Quem busca inspirações para incentivar a autonomia das crianças pode se beneficiar bastante do conteúdo do post sobre brincadeiras de autonomia. Para mais dicas sobre parentalidade consciente, é possível encontrar orientações no blog da plataforma. Experimente incluir essa pausa no seu dia, e descubra como até quem nunca gostou tanto de ler pode fazer a diferença no crescimento do seu filho.
Perguntas frequentes sobre leitura em família
O que fazer se não gosto de ler?
Buscar histórias curtas, bem escritas e pensadas para adultos que não têm o hábito de ler pode transformar o momento em algo leve e agradável. Não é necessário iniciar com grandes livros, algumas páginas bem escolhidas já são suficientes para criar conexão com a criança. Adaptação e escolha do ambiente também ajudam a reduzir o desconforto.

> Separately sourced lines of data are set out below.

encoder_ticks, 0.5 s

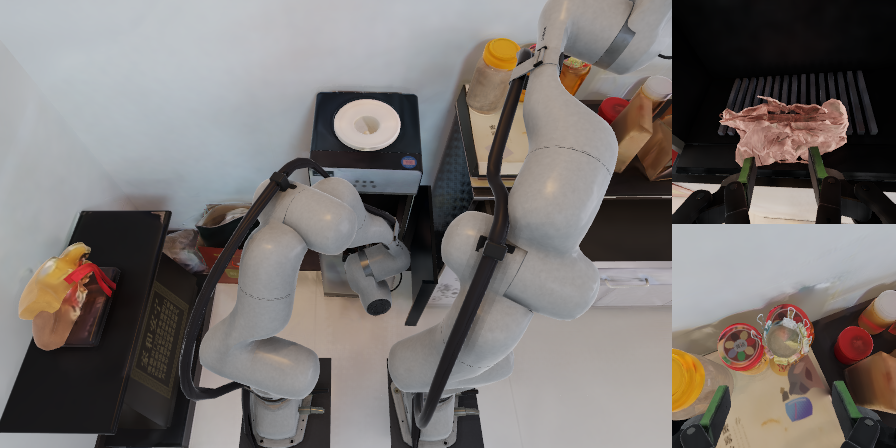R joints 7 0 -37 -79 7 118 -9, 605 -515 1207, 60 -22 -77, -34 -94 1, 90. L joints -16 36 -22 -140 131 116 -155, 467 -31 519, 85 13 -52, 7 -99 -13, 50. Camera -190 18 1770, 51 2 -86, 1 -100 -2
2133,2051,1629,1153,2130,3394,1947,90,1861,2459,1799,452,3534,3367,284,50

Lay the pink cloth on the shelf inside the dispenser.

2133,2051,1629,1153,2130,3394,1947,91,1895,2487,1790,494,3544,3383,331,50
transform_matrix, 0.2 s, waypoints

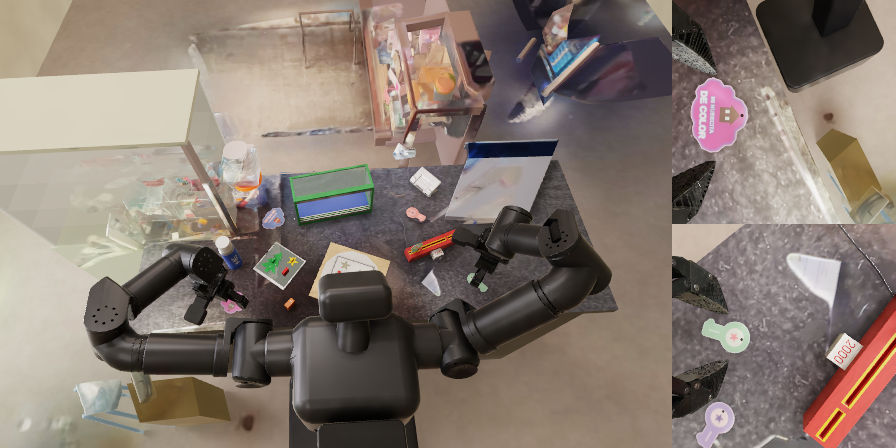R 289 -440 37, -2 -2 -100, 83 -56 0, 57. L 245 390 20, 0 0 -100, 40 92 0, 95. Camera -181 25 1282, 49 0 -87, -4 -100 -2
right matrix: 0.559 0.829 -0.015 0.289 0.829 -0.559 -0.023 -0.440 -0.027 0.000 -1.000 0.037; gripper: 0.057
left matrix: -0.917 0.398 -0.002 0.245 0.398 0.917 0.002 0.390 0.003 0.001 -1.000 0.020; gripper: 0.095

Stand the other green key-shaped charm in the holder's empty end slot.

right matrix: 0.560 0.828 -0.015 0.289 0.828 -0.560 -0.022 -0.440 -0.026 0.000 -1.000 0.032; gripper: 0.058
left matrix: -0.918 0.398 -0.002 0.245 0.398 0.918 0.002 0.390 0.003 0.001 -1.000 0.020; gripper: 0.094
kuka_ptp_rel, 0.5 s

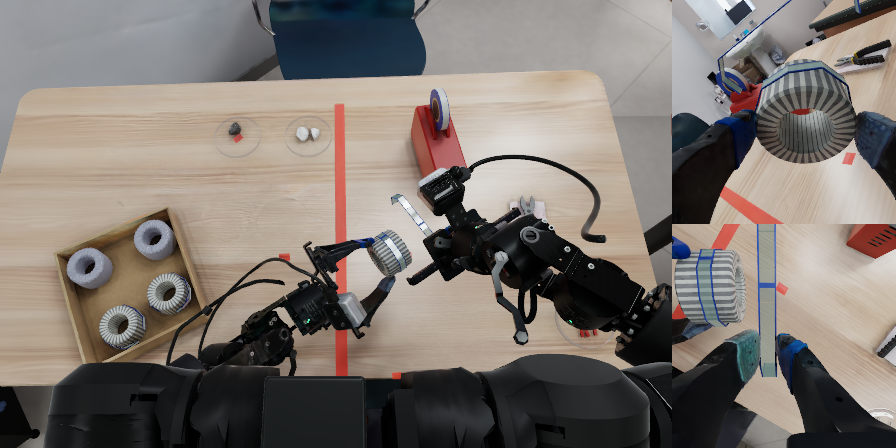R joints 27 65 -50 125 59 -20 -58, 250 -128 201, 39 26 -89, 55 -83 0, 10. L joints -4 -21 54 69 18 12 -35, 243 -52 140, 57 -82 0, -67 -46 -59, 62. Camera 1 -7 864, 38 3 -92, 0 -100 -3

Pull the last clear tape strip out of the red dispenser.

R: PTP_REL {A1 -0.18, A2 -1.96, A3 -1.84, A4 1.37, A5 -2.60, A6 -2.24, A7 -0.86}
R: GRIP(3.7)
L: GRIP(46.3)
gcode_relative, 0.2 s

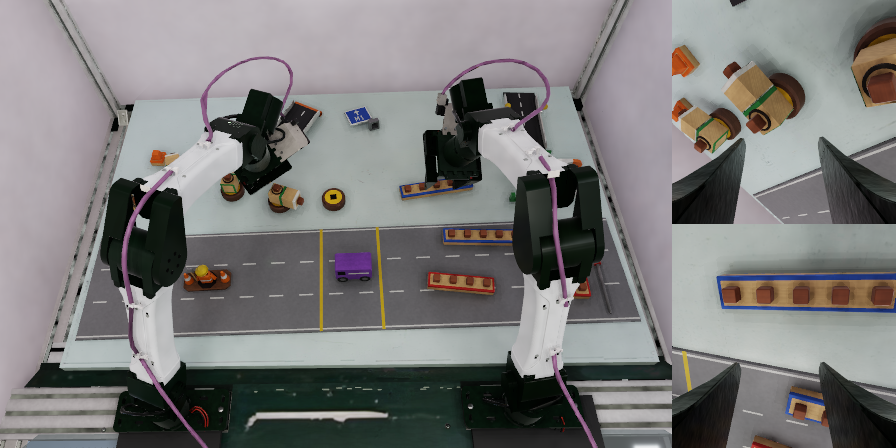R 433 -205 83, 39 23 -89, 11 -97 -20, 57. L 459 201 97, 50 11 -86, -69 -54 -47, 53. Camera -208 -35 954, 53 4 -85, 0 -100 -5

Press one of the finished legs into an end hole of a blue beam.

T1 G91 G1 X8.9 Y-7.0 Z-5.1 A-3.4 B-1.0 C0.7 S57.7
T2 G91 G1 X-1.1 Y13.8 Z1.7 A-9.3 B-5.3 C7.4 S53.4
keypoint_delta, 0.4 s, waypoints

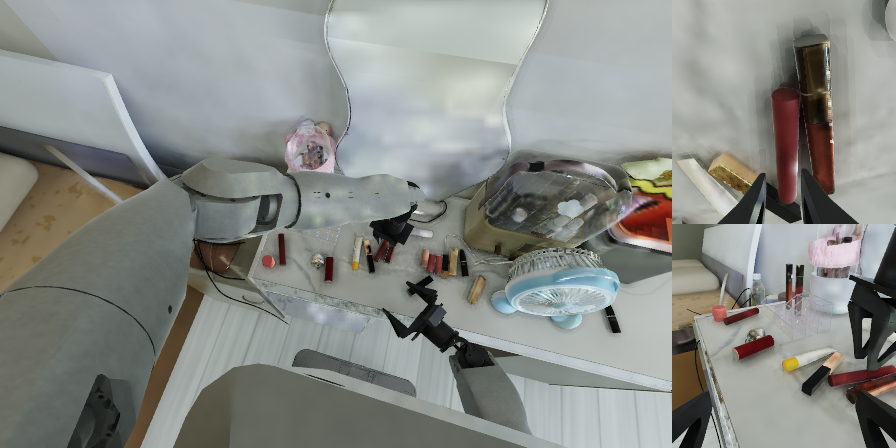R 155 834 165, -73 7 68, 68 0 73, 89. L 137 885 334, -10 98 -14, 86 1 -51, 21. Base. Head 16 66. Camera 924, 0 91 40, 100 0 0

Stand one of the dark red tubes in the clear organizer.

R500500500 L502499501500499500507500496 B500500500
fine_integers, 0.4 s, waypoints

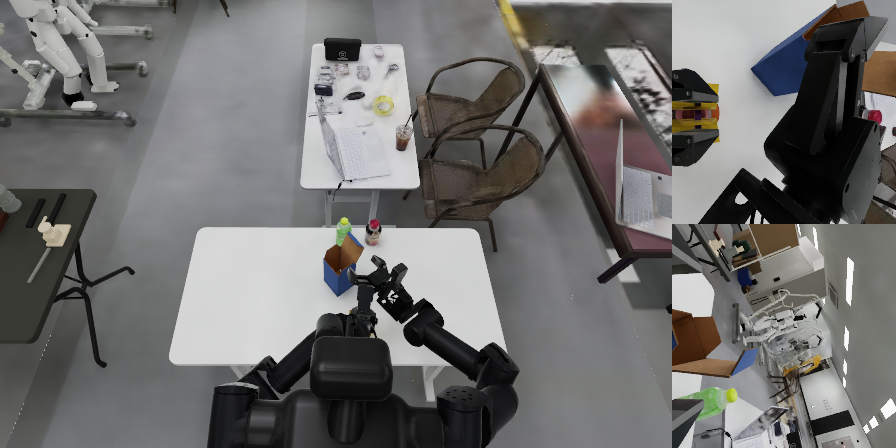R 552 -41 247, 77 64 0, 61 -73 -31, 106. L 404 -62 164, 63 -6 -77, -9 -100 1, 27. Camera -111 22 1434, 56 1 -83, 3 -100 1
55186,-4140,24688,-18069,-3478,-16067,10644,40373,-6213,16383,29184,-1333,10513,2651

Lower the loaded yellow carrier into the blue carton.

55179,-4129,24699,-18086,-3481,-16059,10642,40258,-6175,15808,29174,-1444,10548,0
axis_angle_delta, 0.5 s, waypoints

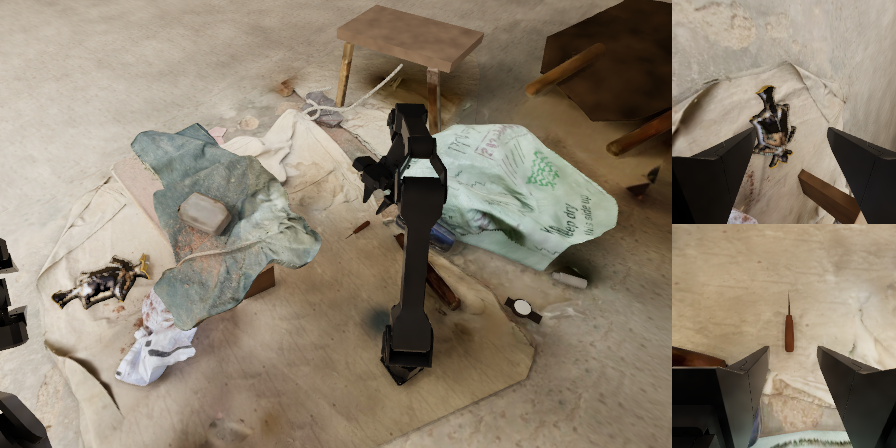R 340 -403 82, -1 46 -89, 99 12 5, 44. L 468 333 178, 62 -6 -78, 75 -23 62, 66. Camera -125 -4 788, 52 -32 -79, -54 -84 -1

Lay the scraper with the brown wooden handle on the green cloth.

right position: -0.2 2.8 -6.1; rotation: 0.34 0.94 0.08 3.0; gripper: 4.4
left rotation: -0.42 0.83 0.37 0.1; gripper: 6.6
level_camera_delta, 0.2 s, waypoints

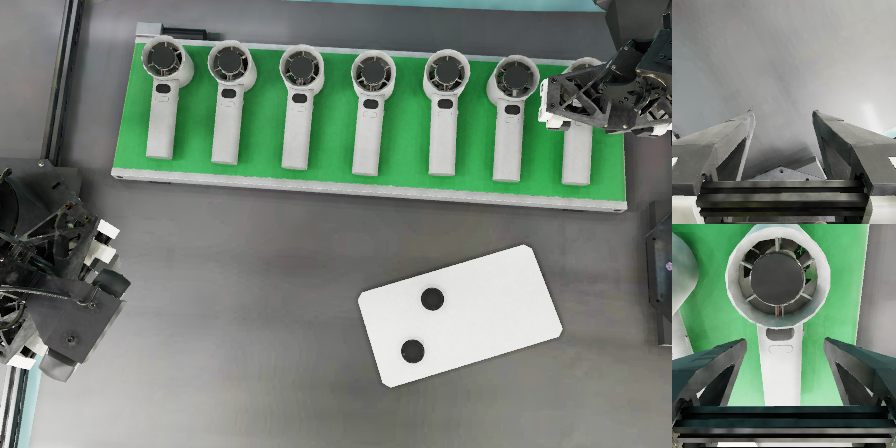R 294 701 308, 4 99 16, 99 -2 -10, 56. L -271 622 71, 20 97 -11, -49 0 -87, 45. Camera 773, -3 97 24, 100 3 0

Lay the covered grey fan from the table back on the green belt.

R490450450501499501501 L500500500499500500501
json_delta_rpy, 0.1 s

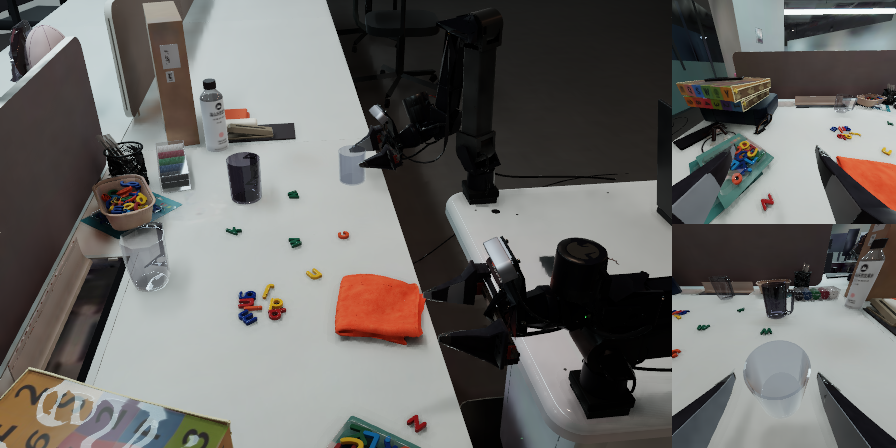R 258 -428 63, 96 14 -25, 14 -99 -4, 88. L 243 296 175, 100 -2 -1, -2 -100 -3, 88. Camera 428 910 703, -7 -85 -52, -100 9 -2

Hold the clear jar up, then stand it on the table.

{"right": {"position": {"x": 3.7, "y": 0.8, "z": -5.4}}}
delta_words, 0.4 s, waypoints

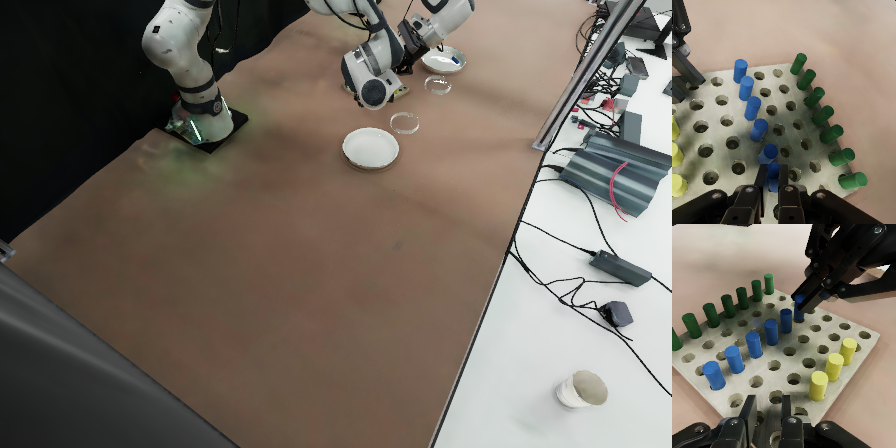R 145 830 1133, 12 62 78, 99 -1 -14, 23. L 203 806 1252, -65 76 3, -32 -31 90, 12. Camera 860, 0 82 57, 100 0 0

Como incentivar meu filho a ler?
O exemplo ainda conta muito. Mesmo que o adulto leia pouco, demonstrar interesse pelo momento, deixando a criança escolher a história, comentando sobre os personagens ou brincando com as vozes, torna a experiência divertida e desejada. Plataformas que oferecem narrativas envolventes e adequadas à faixa etária facilitam esse processo.
Ler para meu filho faz diferença?
Sim, ouvir histórias fortalece o vínculo, desenvolve a linguagem, imaginação e habilidades emocionais da criança. Além do prazer, a leitura guiada contribui para criar referências afetivas e fortalece valores importantes no dia a dia.
Quais livros são bons para começar?
Prefira histórias curtas e de temas que dialoguem com o universo infantil: sentimentos, amizade, respeito, família, pequenas aventuras. Dá sempre para variar entre temas divertidos e outros que ajudam a criança a trabalhar emoções ou lidar com mudanças. O importante é que a leitura se encaixe na rotina de forma natural e prazerosa.
Como tornar a leitura mais divertida em casa?
Vale criar um ambiente acolhedor, testar diferentes vozes, envolver todos os membros da família e incluir brincadeiras na narração. Repetir as histórias de que a criança mais gosta e fazer pausas para comentários ou perguntas também deixam tudo mais animado. Estabelecer esse momento como ritual colaborativo reforça vínculos e torna a leitura aguardada com alegria.